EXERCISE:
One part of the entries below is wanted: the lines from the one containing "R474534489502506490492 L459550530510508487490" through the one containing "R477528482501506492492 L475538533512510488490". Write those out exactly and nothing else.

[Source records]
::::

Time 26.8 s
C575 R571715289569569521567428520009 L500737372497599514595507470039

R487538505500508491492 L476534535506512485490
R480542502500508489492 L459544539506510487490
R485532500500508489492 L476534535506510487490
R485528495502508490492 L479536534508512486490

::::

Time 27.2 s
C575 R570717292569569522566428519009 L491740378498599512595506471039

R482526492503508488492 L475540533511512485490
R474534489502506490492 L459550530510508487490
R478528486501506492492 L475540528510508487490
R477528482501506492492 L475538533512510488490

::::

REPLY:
R474534489502506490492 L459550530510508487490
R478528486501506492492 L475540528510508487490
R477528482501506492492 L475538533512510488490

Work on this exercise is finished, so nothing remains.